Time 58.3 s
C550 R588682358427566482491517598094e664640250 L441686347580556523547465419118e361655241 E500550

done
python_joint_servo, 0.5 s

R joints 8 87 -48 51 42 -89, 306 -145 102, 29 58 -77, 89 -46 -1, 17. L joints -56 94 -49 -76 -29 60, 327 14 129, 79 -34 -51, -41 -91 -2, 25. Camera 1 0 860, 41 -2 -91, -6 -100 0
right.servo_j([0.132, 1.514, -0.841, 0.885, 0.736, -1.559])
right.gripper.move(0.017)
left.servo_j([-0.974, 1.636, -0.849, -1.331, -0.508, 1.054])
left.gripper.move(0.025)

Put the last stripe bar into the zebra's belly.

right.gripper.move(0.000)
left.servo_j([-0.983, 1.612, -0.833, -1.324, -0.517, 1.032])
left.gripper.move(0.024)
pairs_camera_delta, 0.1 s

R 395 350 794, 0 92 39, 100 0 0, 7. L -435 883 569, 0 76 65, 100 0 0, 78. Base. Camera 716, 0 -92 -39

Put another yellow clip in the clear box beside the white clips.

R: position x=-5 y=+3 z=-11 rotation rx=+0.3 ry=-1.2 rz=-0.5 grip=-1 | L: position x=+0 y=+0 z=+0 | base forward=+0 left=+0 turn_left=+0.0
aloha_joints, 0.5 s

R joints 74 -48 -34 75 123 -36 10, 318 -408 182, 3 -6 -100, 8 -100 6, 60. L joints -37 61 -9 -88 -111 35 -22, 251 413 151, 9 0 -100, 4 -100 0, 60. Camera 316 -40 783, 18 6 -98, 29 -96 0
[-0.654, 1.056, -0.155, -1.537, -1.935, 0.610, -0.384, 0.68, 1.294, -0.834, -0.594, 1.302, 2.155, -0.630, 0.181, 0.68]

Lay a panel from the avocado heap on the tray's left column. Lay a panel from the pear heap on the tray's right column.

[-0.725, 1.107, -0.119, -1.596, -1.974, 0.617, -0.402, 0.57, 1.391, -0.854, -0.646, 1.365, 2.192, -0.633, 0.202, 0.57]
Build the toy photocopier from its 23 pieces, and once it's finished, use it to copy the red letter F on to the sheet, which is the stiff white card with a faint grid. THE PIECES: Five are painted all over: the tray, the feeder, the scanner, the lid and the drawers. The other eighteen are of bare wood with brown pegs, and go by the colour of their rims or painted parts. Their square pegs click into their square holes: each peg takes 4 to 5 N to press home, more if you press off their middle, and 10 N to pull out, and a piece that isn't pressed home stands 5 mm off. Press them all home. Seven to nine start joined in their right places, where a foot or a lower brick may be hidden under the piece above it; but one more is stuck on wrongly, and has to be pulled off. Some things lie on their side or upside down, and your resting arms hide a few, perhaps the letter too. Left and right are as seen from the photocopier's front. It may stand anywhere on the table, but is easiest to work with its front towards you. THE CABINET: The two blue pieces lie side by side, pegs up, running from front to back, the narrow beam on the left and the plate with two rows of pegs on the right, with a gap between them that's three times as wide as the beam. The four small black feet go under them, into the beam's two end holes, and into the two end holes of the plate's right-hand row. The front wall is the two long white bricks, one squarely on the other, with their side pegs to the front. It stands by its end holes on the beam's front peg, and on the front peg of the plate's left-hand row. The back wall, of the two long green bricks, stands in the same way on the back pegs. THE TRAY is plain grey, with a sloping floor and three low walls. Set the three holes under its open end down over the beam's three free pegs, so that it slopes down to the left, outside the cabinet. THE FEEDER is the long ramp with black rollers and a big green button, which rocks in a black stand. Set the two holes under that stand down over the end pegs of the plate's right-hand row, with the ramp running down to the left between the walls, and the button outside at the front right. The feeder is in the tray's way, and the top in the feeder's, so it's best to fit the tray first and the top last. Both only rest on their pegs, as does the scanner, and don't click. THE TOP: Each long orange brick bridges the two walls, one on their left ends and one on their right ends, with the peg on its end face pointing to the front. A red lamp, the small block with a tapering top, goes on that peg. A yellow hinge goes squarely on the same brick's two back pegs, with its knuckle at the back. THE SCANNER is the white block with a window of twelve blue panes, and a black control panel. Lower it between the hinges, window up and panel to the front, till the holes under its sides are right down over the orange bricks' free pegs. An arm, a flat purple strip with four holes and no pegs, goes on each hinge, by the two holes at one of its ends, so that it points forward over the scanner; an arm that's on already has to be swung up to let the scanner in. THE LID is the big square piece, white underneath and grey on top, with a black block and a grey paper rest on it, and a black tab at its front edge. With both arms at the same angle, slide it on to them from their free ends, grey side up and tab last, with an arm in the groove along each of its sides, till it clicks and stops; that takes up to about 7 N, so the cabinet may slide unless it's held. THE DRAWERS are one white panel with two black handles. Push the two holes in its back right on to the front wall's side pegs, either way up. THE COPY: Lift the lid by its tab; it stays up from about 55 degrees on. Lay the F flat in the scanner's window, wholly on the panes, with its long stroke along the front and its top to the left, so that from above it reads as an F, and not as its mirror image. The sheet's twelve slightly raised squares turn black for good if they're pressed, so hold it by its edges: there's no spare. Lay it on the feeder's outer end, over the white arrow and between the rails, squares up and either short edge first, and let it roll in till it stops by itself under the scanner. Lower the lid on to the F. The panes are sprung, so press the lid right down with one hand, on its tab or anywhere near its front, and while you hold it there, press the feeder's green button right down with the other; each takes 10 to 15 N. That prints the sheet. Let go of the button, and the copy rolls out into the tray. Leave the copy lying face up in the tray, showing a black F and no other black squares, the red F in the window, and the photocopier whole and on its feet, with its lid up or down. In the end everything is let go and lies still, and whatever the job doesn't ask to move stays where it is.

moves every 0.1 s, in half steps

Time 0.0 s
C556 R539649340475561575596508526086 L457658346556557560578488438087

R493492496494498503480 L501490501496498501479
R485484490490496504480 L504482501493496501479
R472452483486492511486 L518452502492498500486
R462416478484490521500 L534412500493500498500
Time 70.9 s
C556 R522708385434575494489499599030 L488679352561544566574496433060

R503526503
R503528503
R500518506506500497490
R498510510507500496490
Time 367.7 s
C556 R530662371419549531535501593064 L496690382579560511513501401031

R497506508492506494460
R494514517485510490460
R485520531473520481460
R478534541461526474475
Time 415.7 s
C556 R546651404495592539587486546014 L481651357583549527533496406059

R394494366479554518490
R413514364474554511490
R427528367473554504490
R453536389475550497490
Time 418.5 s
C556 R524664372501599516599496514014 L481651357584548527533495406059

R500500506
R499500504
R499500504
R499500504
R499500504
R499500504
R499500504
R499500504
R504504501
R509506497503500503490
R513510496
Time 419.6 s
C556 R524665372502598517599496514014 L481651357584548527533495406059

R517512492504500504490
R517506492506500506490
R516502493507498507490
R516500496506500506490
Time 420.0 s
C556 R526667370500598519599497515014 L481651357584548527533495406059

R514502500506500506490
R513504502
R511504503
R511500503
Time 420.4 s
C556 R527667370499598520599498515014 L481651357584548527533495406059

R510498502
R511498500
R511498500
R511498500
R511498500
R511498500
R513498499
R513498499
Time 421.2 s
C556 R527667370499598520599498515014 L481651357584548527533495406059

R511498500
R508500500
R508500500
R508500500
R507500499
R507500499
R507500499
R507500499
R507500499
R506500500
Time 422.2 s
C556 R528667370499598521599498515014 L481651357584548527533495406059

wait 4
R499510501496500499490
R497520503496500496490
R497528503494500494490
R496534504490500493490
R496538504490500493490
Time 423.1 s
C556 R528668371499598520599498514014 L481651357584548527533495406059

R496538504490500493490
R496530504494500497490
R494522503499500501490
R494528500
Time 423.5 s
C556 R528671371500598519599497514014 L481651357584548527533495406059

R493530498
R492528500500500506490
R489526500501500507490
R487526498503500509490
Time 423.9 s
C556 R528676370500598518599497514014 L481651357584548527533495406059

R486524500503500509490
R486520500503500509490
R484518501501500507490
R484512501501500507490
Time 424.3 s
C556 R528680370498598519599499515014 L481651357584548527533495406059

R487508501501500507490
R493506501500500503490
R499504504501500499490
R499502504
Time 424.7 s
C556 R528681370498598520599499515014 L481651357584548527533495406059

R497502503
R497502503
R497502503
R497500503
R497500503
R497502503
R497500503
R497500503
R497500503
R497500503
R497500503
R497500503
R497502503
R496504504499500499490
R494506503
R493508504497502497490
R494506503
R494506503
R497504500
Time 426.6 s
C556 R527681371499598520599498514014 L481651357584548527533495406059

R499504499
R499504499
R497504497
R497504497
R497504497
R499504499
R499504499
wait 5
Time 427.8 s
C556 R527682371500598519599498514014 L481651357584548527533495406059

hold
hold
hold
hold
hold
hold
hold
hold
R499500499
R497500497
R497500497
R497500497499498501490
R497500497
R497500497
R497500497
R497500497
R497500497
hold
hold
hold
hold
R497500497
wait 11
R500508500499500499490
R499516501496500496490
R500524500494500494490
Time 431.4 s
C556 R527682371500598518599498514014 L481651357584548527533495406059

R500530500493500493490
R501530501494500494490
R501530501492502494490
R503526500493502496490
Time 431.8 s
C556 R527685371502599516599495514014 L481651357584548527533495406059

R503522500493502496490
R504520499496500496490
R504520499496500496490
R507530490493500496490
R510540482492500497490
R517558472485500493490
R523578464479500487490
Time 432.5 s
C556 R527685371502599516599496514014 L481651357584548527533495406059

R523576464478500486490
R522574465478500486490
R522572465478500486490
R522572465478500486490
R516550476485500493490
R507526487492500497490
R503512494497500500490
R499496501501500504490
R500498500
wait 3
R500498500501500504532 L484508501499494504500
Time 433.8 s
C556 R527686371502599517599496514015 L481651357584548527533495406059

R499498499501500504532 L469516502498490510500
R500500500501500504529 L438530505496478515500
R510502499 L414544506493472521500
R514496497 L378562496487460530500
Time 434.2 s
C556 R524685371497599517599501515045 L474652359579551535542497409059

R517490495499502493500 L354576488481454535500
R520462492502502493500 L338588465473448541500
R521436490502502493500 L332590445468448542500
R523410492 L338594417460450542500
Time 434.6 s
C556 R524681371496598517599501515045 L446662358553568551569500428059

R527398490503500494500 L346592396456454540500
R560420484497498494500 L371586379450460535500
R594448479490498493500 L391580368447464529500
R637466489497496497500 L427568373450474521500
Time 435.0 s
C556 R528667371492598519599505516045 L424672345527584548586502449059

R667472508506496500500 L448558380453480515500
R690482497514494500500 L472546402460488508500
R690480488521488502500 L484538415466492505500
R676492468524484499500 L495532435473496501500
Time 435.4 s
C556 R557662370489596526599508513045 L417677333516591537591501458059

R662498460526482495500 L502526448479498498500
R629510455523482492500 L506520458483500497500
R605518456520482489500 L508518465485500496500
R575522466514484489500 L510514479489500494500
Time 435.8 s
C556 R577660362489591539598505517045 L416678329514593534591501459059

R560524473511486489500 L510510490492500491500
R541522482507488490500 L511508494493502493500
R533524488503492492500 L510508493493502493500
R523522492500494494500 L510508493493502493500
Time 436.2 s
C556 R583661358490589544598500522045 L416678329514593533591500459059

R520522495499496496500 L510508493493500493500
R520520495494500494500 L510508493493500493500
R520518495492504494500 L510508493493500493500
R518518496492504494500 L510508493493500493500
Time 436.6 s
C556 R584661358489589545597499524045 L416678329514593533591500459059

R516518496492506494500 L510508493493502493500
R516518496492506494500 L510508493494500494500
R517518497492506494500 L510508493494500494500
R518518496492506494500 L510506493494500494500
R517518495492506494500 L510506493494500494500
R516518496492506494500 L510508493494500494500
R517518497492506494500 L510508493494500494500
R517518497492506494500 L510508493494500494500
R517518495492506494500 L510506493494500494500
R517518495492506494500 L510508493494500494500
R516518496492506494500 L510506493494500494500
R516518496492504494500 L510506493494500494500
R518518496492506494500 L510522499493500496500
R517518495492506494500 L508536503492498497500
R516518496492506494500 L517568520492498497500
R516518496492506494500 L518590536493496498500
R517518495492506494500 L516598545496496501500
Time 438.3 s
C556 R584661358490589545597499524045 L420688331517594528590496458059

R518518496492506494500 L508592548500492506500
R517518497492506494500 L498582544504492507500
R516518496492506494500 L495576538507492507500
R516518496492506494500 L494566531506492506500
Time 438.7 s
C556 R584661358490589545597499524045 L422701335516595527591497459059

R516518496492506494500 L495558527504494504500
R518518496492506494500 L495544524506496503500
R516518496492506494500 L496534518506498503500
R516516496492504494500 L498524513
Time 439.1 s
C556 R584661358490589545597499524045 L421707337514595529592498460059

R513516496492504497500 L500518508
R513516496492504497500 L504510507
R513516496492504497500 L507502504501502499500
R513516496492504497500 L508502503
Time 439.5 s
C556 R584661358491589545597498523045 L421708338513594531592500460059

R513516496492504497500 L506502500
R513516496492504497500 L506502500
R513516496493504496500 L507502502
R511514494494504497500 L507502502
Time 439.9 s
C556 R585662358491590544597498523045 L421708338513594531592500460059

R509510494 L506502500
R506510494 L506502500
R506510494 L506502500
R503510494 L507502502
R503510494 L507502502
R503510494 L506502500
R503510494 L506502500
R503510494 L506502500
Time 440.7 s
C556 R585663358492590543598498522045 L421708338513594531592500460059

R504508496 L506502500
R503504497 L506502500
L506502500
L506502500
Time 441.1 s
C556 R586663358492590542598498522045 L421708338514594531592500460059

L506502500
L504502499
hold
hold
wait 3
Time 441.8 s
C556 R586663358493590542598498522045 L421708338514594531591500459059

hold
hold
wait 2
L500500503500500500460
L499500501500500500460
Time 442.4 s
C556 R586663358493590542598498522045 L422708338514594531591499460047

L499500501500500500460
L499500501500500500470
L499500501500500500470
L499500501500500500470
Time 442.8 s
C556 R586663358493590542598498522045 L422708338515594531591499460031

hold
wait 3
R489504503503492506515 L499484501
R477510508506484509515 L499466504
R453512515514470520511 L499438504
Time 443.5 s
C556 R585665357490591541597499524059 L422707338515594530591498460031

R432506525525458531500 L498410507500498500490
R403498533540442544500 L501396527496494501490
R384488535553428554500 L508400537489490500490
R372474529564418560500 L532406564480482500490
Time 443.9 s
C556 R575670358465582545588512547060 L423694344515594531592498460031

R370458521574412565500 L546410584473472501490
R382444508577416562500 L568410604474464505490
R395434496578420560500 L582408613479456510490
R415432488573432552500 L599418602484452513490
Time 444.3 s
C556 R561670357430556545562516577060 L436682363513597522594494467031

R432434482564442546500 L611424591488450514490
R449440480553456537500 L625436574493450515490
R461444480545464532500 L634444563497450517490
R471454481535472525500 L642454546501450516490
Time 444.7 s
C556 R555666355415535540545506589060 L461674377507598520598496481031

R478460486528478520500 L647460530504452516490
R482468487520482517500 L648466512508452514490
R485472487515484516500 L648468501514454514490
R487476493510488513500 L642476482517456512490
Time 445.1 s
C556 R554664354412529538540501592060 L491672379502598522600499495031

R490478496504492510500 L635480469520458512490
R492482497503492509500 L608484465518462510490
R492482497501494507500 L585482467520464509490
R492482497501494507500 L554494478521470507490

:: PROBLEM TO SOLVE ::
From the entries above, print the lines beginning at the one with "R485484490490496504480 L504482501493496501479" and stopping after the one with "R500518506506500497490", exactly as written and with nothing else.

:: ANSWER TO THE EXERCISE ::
R485484490490496504480 L504482501493496501479
R472452483486492511486 L518452502492498500486
R462416478484490521500 L534412500493500498500
Time 70.9 s
C556 R522708385434575494489499599030 L488679352561544566574496433060

R503526503
R503528503
R500518506506500497490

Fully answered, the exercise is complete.